Из-за этого-то прошлого, теперь в момент взрослого уже крушения души по причине излишнего пристрастия к алкоголю все с легкостью превратилось в фантазию о том, что все, очевидно, сводят меня с ума, и, должно быть, подсознательно я в это верил, потому что, как уже говорилось, как только Рон Блейк ушел, я был снова в форме и даже доволен.

Даже очень доволен – На следующее утро я поднялся более веселым и здоровым и жизнерадостным, чем когда бы то ни было, и был я, и вся долина Биг Сюра вновь принадлежала мне, пришел добрый старый Альф, и я покормил его и похлопал по большой мощной шее с кокетливой гривой, вдалеке возвышалась Мьен-Мо, просто мрачная старая гора с забавными кустиками на склонах и мирной фермой на вершине, и делать было нечего, кроме как развлекаться вдали от колдунов и пьянства – И я вновь пою: “Душа моя не снег, Неужто ты не знаешь? Прекрасный ее цвет ты вряд ли угадаешь”, и всякую такую чепуху – И кричу: “Если Артур Ма колдун, он конечно очень забавный колдун! Ха-ха!” – А тут еще идиотская сойка стоит на одной ноге на куске мыла, клюет и глотает его, оставляя нетронутым зерно, а когда я смеюсь и кричу на нее, она хитро поглядывает, словно хочет сказать: “Ну и что? Че те надо то?” – “То, то, то еще место нашла”, говорит другая сойка, приземляясь рядом и вдруг улетая вновь – И все в моей жизни кажется опять прекрасным, и я даже начинаю вспоминать свои пьяные безумства, более того, я начинаю вспоминать пьяные безумства всей моей жизни, это даже удивительно, сколько странного мы можем обнаружить в своей душе, столько, что можно горы свернуть и заставить ботинки снова счастливо топать без ничего, только энергетический порошок в наших костях – И тогда я решаюсь вновь навестить море, оно больше не пугает меня, и я пою “Семьдесят тысяч интриганов в море” и возвращаюсь в хижину и мирно наливаю в чашку кофе, день, как прекрасно!

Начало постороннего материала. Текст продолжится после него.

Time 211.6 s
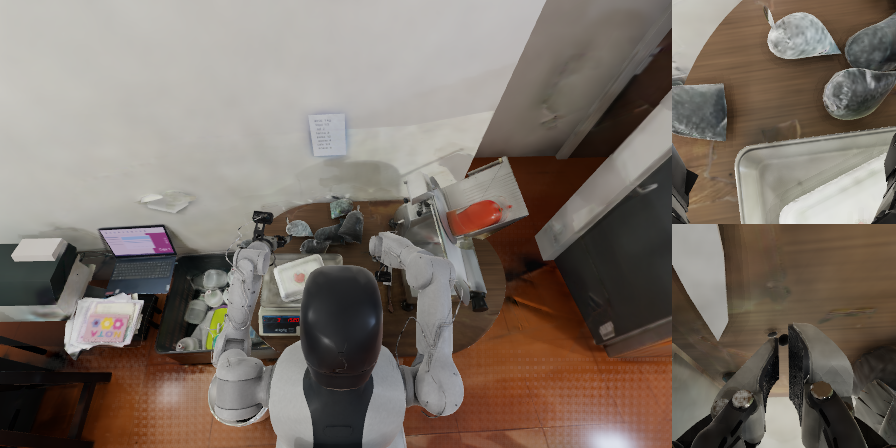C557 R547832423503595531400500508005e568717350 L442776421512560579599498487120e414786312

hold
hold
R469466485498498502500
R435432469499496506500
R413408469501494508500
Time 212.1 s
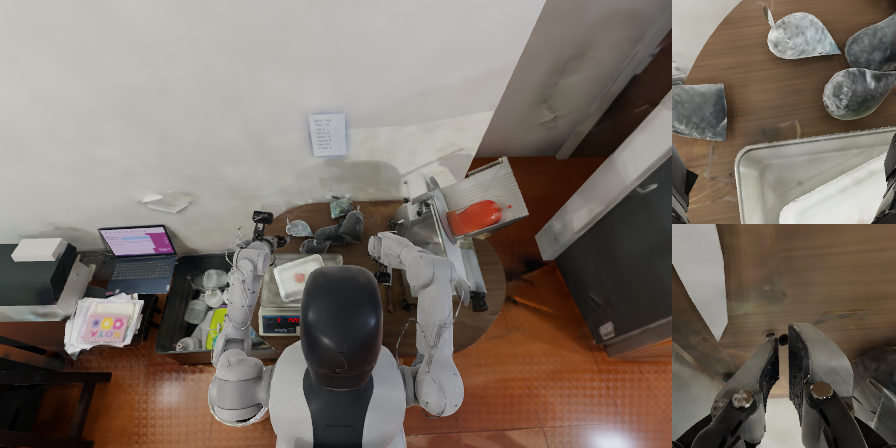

Делаю вылазку в лес, рублю и валю бревна и оставляю их на обочине дороги, чтоб лениво дотащиться до дома – Я исследую хижину внизу у ручья, нахожу в ней пятнадцать спичек на случай необходимости – Глоток виски, чтоб его – Обнаруживаю старую “Хронику Сан-Франциско” с моим именем по всей обложке – Посреди ручья надвое раскалывается гигантский ствол красного дерева – Этот день, отличный, завершаю, зашивая свой священный свитер, напевая «Что сравнится с домом», вспоминая маму – Я даже залезаю с головой в окружающие книги и журналы – Изучаю «Патафизику» и с презрением кричу поверх лампы: «Это интеллектуальное оправдание для веселой шутки», отбрасывая журнал и добавляя: «Особо привлекательное для поверхностных типов» – Затем мое внимание переключается на парочку малоизвестных Fin du Siecle поэтов – Тео Марциалса и Генри Харланда – После ужина дремлю, и снится мне американский морской флот, корабль бросивший якорь неподалеку от театра военных действий, рядом с островом, но все дремотно, а два моряка поднимаются по тропе с удочками и собакой, дабы втихаря среди холмов заняться любовью: капитан и остальные знают, что они голубые, и вместо того, чтобы прийти в бешенство, оказываются дремотно зачарованными такой нежной любовью: видно, как матрос подглядывает за ними с биноклем, зажатым в паху : предполагалось, что тут война, а на деле ничего не происходит, просто стирка.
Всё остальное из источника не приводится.